Cass hung up. She let out a breath and said to Terry, “Do we know any theologians?”

“On K Street?”

JEPPERSON CALLS VATICAN THREAT “A LOAD OF BULL”

Cass stared at the headline. She had already seen a dozen online versions of it throughout the night. She was tired. She found herself wishing that she had lived before the age of the Internet and cable TV, when news arrived twice a day instead of every fricking second.

Terry walked in. He looked as if he hadn’t slept much, either. He glanced at the front page of the Post. “I see our boy stayed on message.”

Cass looked up gloomily. “I guess I’ll be spending more time on the road with the candidate. Hurling myself between him and the nearest reporter.”

The phone rang. Randy.

“Well, if it isn’t the Antichrist,” Cass said.

“I’m a god in Minneapolis!” he said. “Have you seen the papers?”

“Yeah.”

“They lapped it up!”

“Randy. They’re Lutherans. Before you go nailing any more theses to the front door of the cathedral, let’s see how this plays in small cities like, you know, Chicago, Boston, Miami, Baltimore, Los Angeles. Other little villages where they actually like the pope.”

“He’s French.”

“Randy, he’s the pope.”

“Well,” Randy sniffed, “he fired the first shot. I know how you and Terry hate it when I actually have an independent thought, but I have a strong feeling in my gut about this.”

“So do I. Like a cramp.”

“Americans don’t like being bossed about by foreigners.”

“Let’s hope for the best. Meantime, please try to avoid the subject. I really don’t want to pick up Time magazine next week and read that you called the Virgin Mary a slut.”

The phone at the papal nunciature had not stopped ringing. Every major media outlet in the country wanted to interview Monsignor Montefeltro. Even the late-night comedy shows wanted him. A New York City tabloid put him on the front page with the headline RAGING BULL!

The papal nuncio, Montefeltro’s nominal boss, was a bit put out that Rome had bypassed him and asked his number two to be Vatican point man. As for Montefeltro, he wanted to crawl under his desk. He was hoping against hope that Ivan the Terrible and the jezebels Tolstoy and Dostoevsky hadn’t watched TV yesterday or seen a newspaper. Or a magazine. Or the Internet. Or…Dio mio.…?Maybe they’d all gone back to Russia. Maybe they’d all died of venereal disease or in a gun battle over drugs. Maybe-

“Monsignor? It’s a Mr. Ivan for you. He says you know him.

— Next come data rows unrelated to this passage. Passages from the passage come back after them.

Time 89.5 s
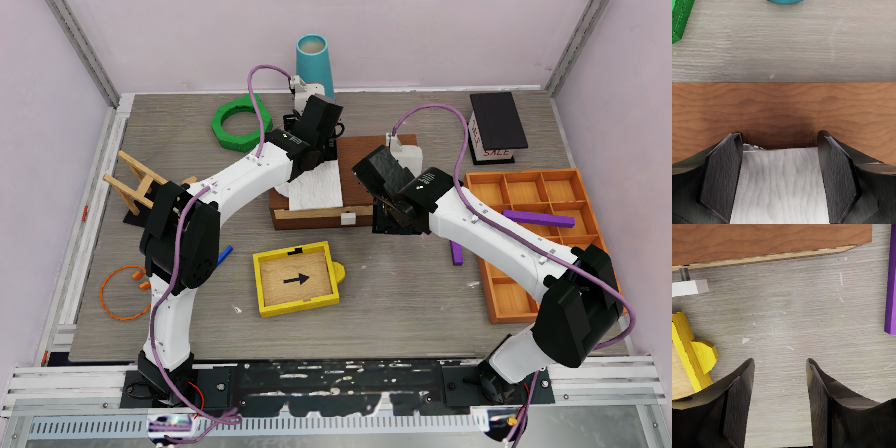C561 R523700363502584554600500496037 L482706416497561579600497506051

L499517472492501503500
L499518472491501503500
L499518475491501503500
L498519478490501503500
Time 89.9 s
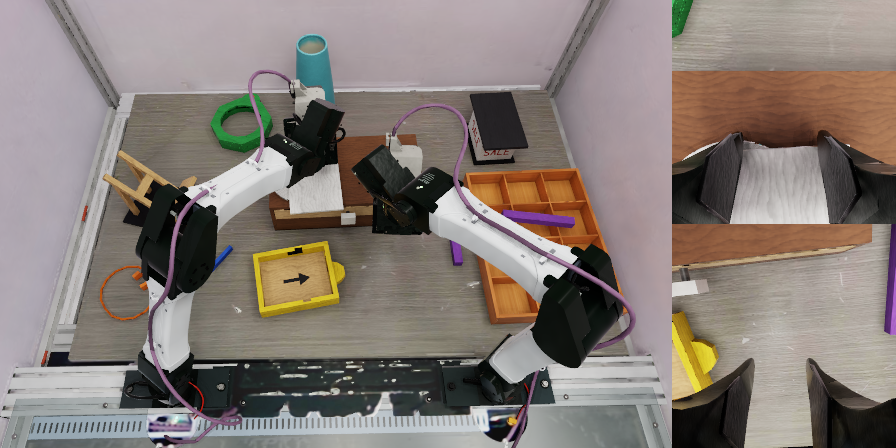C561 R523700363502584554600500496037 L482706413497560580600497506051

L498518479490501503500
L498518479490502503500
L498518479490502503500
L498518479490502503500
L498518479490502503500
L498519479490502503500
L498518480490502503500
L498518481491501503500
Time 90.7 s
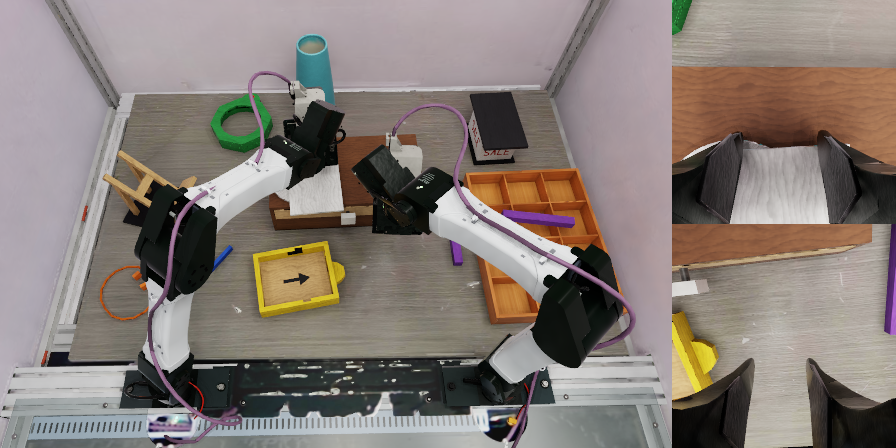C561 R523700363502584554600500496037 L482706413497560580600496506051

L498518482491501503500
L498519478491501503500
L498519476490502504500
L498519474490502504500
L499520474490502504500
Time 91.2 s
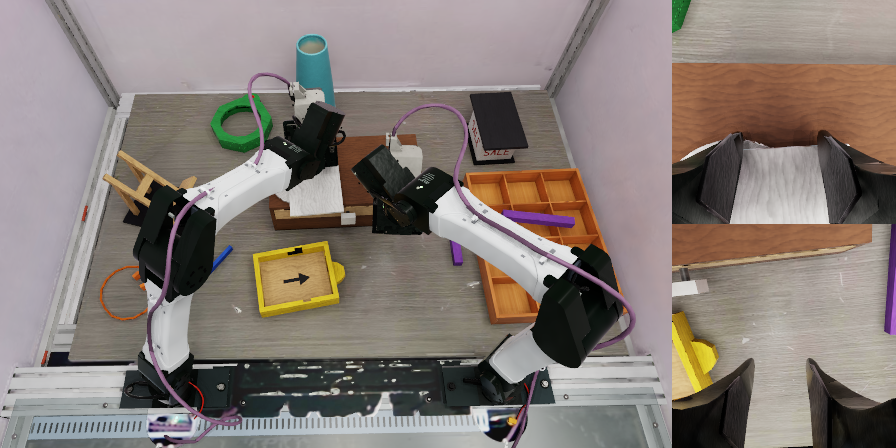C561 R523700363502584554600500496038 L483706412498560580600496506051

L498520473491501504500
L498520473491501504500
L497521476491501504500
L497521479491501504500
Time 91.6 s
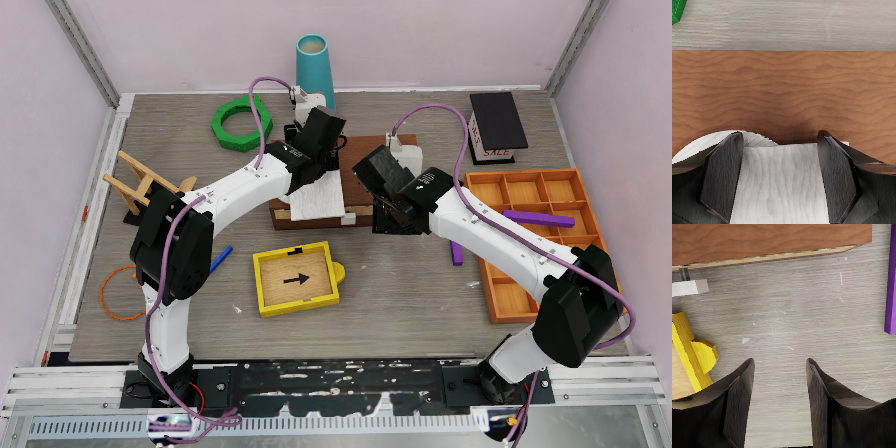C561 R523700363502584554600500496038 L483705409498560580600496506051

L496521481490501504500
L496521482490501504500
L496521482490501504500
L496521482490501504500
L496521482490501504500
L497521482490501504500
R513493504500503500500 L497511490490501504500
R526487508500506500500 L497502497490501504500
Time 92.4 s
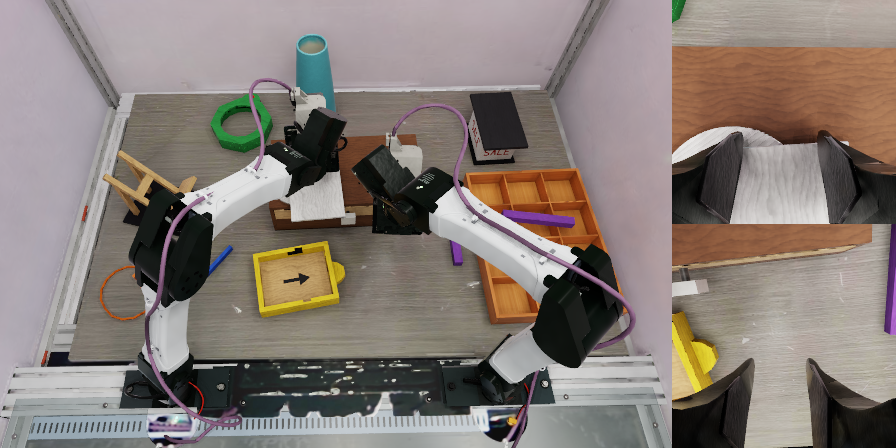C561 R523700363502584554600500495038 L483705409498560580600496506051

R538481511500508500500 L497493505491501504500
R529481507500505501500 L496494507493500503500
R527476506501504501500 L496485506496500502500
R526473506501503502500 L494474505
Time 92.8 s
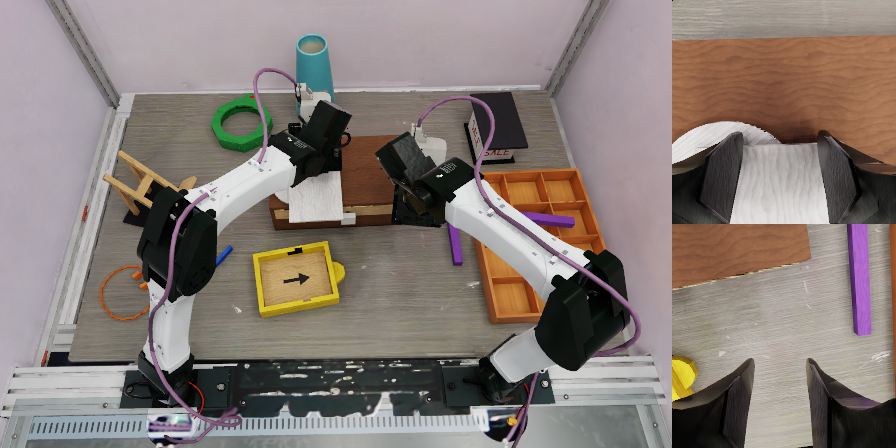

And a Ms. Katie Couric from the television called again, twice.”

“What do you want?”

“Everywhere you are on television. I think you will be pope someday. So, am calling for donation to orphans. Donation should be more now that you are such big important man in church. I think…one hundred thousand dollars. Orphans will be very happy. God will be very happy.”

Montefeltro wondered if the Swiss Guard had a secret assassination unit. He sighed. “I don’t have one hundred thousand dollars. Why don’t you call Mr. Pine. He is very rich.”

“We called him. He was very happy to hear watch is located. There is Mercedes SL 550 parked outside your office. Is very nice car. Why you are not donating that to orphans? Humble priest should not be driving one-hundred-thousand-dollar Mercedes-Benz. Jesus did not drive in Mercedes. He drive on donkey.”